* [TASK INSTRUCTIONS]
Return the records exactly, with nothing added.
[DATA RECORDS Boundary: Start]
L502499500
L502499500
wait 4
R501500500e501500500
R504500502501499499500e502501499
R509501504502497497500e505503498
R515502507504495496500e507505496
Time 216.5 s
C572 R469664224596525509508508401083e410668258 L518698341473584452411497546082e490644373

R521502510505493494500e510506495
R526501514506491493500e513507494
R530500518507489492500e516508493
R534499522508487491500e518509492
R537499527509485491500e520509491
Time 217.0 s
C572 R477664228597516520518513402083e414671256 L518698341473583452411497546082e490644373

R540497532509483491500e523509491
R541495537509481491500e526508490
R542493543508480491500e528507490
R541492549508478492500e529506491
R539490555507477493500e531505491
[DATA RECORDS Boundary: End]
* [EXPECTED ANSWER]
L502499500
L502499500
wait 4
R501500500e501500500
R504500502501499499500e502501499
R509501504502497497500e505503498
R515502507504495496500e507505496
Time 216.5 s
C572 R469664224596525509508508401083e410668258 L518698341473584452411497546082e490644373

R521502510505493494500e510506495
R526501514506491493500e513507494
R530500518507489492500e516508493
R534499522508487491500e518509492
R537499527509485491500e520509491
Time 217.0 s
C572 R477664228597516520518513402083e414671256 L518698341473583452411497546082e490644373

R540497532509483491500e523509491
R541495537509481491500e526508490
R542493543508480491500e528507490
R541492549508478492500e529506491
R539490555507477493500e531505491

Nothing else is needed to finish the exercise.